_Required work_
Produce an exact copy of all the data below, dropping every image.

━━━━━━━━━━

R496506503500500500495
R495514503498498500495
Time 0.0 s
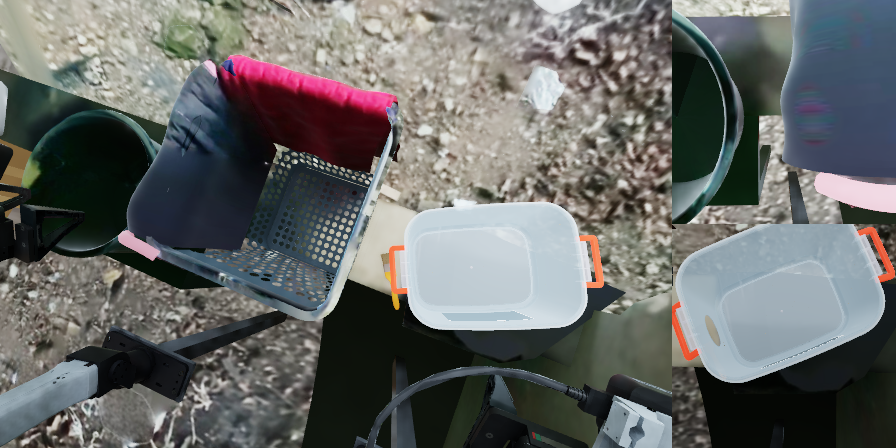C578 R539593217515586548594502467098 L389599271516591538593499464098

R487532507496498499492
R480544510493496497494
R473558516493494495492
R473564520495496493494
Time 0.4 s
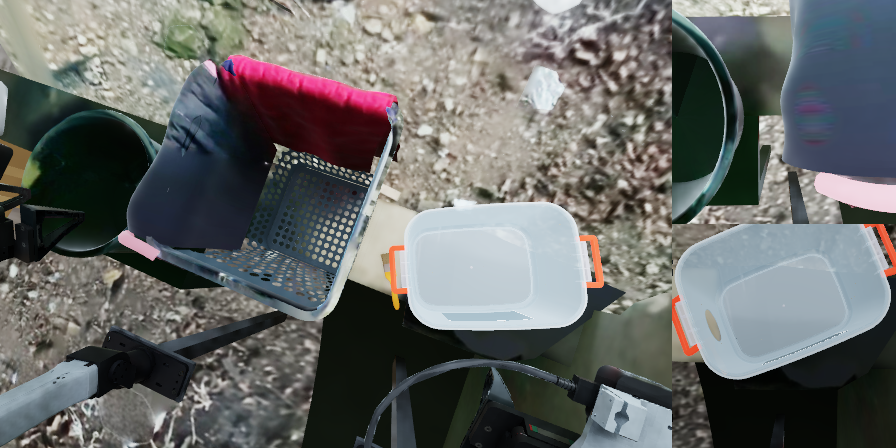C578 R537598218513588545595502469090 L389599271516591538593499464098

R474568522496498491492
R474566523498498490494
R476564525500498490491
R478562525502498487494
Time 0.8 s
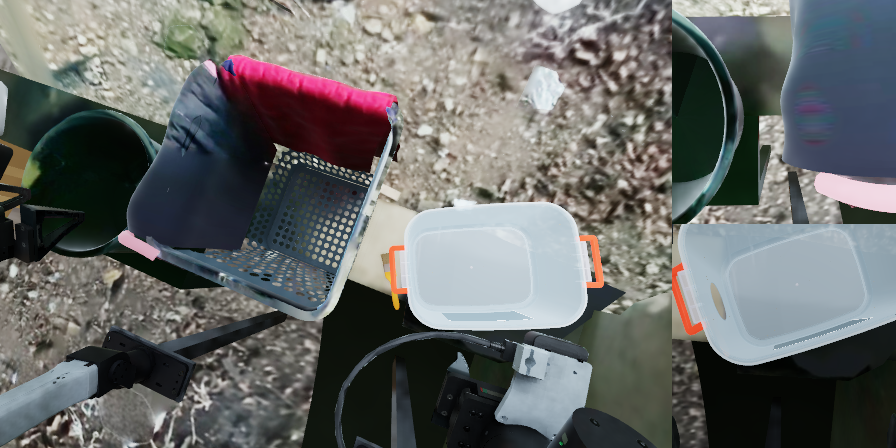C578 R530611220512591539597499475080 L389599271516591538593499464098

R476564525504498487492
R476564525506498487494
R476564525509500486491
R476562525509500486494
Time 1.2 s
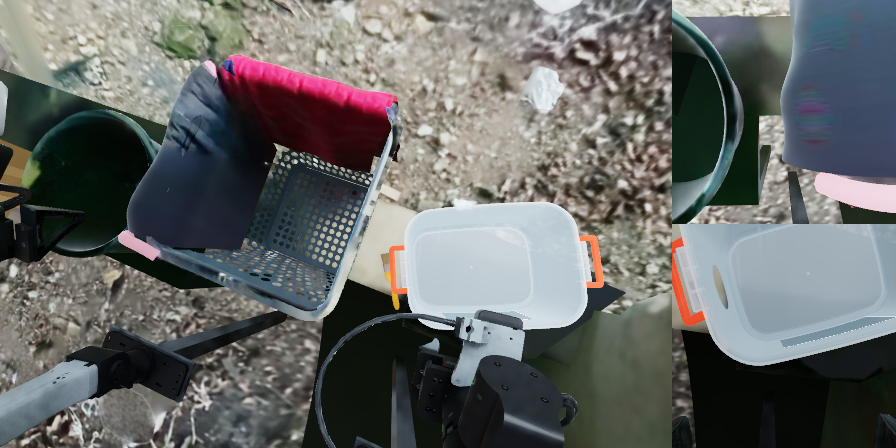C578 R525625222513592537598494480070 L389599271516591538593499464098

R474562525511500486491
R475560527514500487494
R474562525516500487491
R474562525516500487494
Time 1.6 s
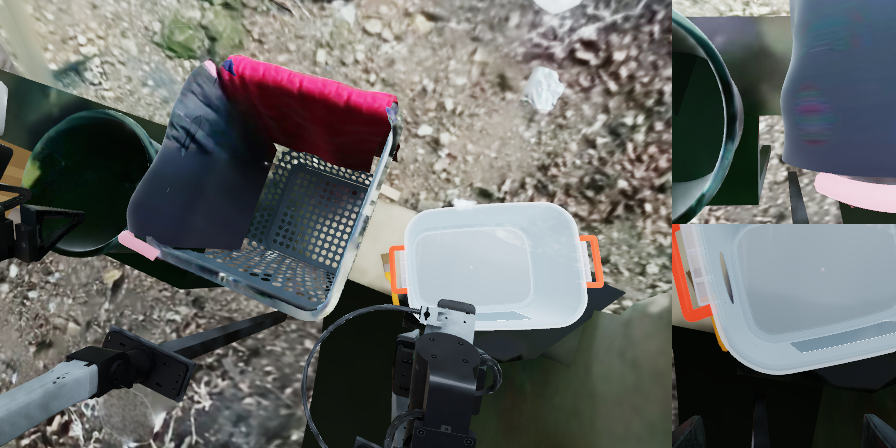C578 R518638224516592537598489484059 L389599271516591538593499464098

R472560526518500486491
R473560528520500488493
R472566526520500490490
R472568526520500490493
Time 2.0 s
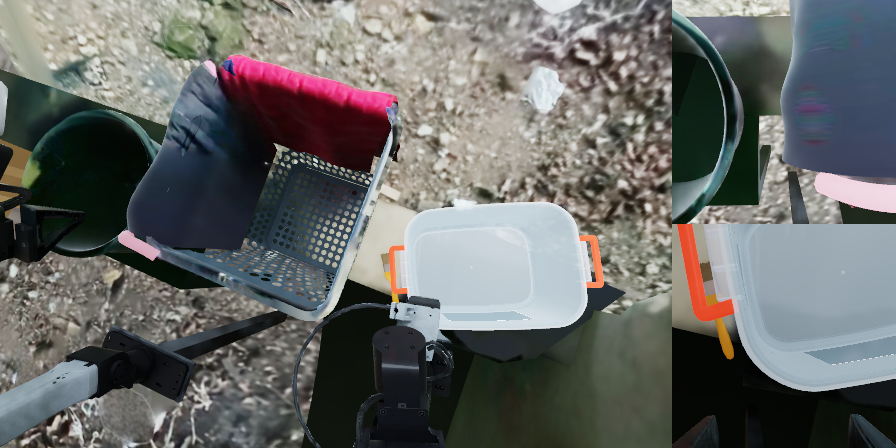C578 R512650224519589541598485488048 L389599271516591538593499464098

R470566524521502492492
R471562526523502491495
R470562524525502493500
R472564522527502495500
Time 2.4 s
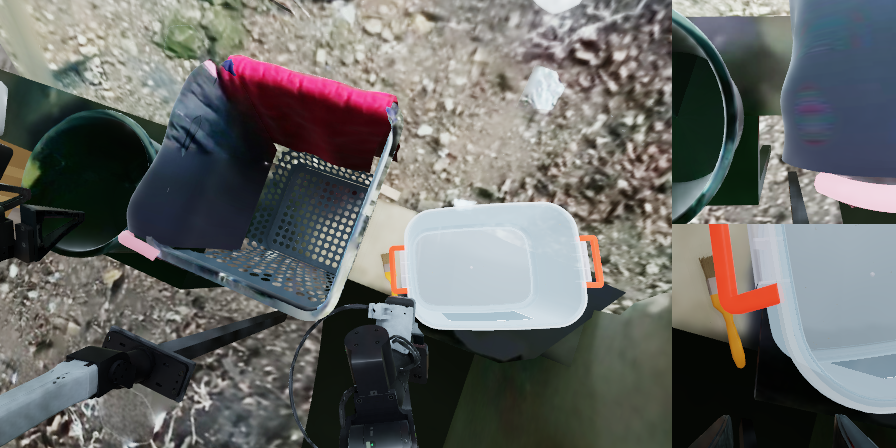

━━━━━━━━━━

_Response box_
R496506503500500500495
R495514503498498500495
Time 0.0 s
C578 R539593217515586548594502467098 L389599271516591538593499464098

R487532507496498499492
R480544510493496497494
R473558516493494495492
R473564520495496493494
Time 0.4 s
C578 R537598218513588545595502469090 L389599271516591538593499464098

R474568522496498491492
R474566523498498490494
R476564525500498490491
R478562525502498487494
Time 0.8 s
C578 R530611220512591539597499475080 L389599271516591538593499464098

R476564525504498487492
R476564525506498487494
R476564525509500486491
R476562525509500486494
Time 1.2 s
C578 R525625222513592537598494480070 L389599271516591538593499464098

R474562525511500486491
R475560527514500487494
R474562525516500487491
R474562525516500487494
Time 1.6 s
C578 R518638224516592537598489484059 L389599271516591538593499464098

R472560526518500486491
R473560528520500488493
R472566526520500490490
R472568526520500490493
Time 2.0 s
C578 R512650224519589541598485488048 L389599271516591538593499464098

R470566524521502492492
R471562526523502491495
R470562524525502493500
R472564522527502495500
Time 2.4 s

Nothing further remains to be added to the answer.